• IL CASO

Dissesto dell'Università, un problema di ragione

Al di là della riforma Gelmini, la protesta nasconde un profondo disagio per un luogo dove si vive male. E il perché lo ha spiegato il Papa nel 2008.

protesta università
Nelle ultime settimane si è tornato a parlare di università. Abbiamo visto studenti che bloccavano il traffico e politici che salivano sui tetti per protestare contro la riforma proposta dall’attuale governo. Se si interrogavano gli studenti, e tanto più i politici, sulle ragioni della protesta, le risposte erano desolanti. Quasi nessuno ha letto il testo della riforma Gelmini, a mio avviso un primo piccolo passo per rimediare ad alcune delle croniche inefficienze dei nostri atenei. Nella misura in cui non era puro frutto di strumentalizzazione politica, la protesta esprimeva semplicemente disagio per un’università dove, nonostante la presenza di tanti docenti d’eccellenza, si vive male e si studia peggio.


Ma quali sono le cause profonde del dissesto universitario? Come sappiamo, avrebbe voluto parlarne Benedetto XVI in uno dei grandi discorsi del suo pontificato, che però non è stato mai pronunciato. L’opposizione di una minoranza di docenti e studenti facinorosi, e la colpevole inerzia del governo di centro-sinistra allora guidato dall’on. Romano Prodi, impedì al Papa di parlare all’Università «La Sapienza» di Roma, dove avrebbe dovuto recarsi il 17 gennaio 2008. Un gesto violento, assurdo, senza precedenti, che ha fatto perdere l’occasione di ascoltare un’altissima lezione sulla ragione e sul ruolo dell’università. Ma, dal momento che il Papa ha comunque diffuso il testo, non siamo per fortuna privati del suo insegnamento. Riascoltandolo oggi, capiremo dove stanno i veri problemi dei nostri atenei.


 «Ci si deve chiedere – ha scritto il Papa – che cosa è l’università? Qual è il suo compito?». Il Papa pensa che «la vera, intima origine dell’università stia nella brama di conoscenza che è propria dell’uomo». L’università nasce con il cristianesimo. Prima non esiste. Nasce dal superamento di una visione del mondo superstiziosa e magica e dall’affermarsi di una religione libera da incrostazioni superstiziose, che entra in dialogo con la ragione. «Poteva, anzi doveva così, nell’ambito della fede cristiana, nel mondo cristiano, nascere l’università».


L’università del Medioevo è il luogo dove s’incontrano, senza confondersi fra loro, fede e ragione.
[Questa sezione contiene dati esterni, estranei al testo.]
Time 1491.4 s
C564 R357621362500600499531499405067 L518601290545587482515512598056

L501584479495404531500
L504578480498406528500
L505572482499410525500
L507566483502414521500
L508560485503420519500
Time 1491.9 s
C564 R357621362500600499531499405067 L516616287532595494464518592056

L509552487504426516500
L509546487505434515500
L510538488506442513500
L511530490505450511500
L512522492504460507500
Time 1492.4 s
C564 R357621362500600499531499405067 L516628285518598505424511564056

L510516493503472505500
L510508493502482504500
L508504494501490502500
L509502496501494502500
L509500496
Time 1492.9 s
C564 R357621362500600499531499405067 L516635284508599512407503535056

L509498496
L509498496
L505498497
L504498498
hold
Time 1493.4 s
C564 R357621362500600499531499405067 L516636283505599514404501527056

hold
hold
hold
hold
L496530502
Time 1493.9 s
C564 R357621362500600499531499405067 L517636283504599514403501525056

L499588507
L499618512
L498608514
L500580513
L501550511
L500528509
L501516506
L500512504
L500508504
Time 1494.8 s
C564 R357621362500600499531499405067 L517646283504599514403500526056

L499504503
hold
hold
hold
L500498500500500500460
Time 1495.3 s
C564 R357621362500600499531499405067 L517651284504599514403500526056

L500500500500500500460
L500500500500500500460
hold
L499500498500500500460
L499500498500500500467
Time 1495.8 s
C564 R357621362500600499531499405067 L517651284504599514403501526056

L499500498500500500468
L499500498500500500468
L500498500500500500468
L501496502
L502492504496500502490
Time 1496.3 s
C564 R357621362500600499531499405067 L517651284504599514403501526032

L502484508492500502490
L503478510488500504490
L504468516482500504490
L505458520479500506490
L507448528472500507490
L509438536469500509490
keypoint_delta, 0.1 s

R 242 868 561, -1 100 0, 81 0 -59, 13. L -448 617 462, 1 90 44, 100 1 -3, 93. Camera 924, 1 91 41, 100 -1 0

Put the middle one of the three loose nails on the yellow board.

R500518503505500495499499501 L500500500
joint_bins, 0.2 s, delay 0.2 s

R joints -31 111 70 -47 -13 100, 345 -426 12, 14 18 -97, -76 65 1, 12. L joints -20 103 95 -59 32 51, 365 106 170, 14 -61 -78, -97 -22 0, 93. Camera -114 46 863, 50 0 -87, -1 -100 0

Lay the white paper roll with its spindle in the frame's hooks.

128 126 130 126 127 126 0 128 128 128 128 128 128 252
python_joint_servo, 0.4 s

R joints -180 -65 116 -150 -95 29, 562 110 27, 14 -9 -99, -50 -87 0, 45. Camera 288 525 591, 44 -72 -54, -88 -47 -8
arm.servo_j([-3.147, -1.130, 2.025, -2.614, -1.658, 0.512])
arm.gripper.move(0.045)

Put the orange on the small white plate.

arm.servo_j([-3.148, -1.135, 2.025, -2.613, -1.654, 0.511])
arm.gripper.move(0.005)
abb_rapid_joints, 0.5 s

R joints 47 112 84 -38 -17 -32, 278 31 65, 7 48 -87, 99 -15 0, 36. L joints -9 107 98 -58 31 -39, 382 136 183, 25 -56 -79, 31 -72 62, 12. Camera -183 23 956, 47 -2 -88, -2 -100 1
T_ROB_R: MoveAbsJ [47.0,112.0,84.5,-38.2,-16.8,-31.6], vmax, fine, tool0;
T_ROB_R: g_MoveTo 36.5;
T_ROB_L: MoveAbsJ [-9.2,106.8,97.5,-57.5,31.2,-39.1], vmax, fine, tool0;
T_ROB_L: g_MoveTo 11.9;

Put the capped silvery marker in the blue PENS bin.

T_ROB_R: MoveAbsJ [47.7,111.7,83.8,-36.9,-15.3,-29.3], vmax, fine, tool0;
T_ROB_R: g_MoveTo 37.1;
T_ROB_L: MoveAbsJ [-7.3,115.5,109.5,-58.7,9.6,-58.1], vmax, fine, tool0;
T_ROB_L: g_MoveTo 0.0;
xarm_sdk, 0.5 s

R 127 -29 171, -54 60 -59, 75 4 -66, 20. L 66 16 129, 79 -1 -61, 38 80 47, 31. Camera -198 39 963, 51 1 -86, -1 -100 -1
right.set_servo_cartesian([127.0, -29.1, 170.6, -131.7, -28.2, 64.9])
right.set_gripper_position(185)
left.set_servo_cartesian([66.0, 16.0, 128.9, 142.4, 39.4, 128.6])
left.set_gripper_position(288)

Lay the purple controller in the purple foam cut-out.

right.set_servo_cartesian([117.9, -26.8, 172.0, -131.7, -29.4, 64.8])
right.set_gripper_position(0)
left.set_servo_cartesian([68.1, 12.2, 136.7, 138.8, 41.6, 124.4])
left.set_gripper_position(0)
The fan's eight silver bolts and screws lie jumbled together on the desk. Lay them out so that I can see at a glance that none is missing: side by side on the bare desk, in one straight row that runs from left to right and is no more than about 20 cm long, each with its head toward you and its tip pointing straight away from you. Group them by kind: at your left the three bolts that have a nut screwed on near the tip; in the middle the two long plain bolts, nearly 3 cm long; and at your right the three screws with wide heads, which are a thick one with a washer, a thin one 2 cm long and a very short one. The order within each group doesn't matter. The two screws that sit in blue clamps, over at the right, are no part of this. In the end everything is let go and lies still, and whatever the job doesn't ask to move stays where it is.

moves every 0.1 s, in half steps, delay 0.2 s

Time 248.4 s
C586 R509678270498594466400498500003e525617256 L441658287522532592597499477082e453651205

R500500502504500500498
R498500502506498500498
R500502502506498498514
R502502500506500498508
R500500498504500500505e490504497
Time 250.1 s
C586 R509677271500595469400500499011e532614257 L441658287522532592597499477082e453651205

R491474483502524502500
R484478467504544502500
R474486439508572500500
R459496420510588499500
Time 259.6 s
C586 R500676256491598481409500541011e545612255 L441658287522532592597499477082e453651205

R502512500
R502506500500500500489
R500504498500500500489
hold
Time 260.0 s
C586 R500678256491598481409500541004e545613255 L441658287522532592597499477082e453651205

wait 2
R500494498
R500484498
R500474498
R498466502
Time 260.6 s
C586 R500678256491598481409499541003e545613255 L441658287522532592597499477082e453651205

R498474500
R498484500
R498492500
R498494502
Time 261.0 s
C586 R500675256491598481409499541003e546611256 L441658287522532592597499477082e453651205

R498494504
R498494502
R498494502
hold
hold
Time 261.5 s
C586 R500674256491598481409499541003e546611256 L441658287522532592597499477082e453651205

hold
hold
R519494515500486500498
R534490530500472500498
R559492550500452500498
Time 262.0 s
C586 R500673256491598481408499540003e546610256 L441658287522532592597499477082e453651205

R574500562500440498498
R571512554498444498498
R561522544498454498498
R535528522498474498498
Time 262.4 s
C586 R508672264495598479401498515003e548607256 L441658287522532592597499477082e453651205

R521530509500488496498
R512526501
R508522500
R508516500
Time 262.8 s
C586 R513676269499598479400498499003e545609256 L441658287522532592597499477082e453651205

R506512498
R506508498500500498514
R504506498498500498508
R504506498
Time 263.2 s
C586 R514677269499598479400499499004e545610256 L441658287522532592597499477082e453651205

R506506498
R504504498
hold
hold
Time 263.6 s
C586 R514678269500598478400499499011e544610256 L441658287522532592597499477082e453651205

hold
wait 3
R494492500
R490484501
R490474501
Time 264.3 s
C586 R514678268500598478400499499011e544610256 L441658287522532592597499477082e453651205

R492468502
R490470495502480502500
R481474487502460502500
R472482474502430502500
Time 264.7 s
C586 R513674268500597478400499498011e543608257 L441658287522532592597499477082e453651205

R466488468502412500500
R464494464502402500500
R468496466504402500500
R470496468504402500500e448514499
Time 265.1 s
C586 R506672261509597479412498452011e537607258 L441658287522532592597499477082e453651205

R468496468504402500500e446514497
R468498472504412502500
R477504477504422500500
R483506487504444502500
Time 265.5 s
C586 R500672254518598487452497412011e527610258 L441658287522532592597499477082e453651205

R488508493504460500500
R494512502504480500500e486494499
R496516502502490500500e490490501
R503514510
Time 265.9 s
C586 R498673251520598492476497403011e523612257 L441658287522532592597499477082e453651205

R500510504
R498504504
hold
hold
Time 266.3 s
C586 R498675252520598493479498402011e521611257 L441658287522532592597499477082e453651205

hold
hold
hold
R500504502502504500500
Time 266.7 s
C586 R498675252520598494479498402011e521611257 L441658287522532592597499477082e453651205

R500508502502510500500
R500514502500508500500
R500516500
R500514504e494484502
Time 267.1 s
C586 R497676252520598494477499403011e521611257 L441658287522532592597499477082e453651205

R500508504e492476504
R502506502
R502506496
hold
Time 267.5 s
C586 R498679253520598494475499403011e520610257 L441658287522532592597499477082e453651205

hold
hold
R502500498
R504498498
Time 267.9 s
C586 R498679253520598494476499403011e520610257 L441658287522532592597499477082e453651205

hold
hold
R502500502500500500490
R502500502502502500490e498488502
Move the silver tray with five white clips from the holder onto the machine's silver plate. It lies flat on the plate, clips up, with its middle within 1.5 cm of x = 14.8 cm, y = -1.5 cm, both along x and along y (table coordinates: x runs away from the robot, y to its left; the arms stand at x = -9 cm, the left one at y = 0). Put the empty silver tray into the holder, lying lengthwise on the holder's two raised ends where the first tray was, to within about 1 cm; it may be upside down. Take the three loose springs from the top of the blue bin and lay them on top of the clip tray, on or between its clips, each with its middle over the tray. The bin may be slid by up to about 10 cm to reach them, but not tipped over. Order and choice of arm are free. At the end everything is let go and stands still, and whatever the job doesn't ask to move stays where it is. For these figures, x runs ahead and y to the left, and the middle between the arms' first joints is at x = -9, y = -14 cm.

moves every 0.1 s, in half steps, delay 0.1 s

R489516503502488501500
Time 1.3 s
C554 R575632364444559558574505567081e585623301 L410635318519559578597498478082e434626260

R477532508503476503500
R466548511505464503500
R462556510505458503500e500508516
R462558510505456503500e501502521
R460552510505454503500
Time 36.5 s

Lo studio, proposto da Benedetto XVI, delle quattro facoltà dell’università medievale – medicina, diritto, filosofia e teologia – ci ricorda che l’università non nasce per affastellare nozioni più o meno eterogenee, ma con un programma molto più alto: la ricerca della verità. Se abbandona il rapporto con la verità, l’università muore.

«Ma allora – continua il testo del Papa –  diventa inevitabile la domanda di Pilato: Che cos’è la verità? E come la si riconosce?». A queste domande l’università medievale rispondeva ponendo accanto alle facoltà di medicina e di diritto quelle di filosofia e di teologia, «cui era affidata la ricerca sull’essere uomo nella sua totalità e con ciò il compito di tener desta la sensibilità per la verità». Ma ancora: come si fa a «tener desta» questa sensibilità, in ogni tempo e tanto più oggi, quando la nozione di verità rischia di essere travolta dal relativismo?

Di fatto, suggerisce Benedetto XVI, la sensibilità per la verità rimane viva nella scienza quando questa accetta di collaborare con la religione, pur senza confondersi con essa. La fede diventa allora  «una forza purificatrice per la ragione stessa, che aiuta ad essere più se stessa».


Il Papa non si rivolge all’università per «imporre ad altri in modo autoritario la fede, che può essere solo donata in libertà», ma per «mantenere desta la sensibilità per la verità». Che questo invito gentile sia stato rifiutato, e il Papa non accolto alla Sapienza, conferma che il rifiuto della verità  e del confronto con la fede è diventato istituzionale e organizzato, nelle università come tra i politici che invano si affaticano a risolvere i problemi degli atenei. Il rischio, affermava allora Benedetto XVI, è quello di una «caduta nella disumanità». L’università che non crede nella verità e che cerca di chiudersi ermeticamente alla fede e alla Chiesa diventa un luogo disumano.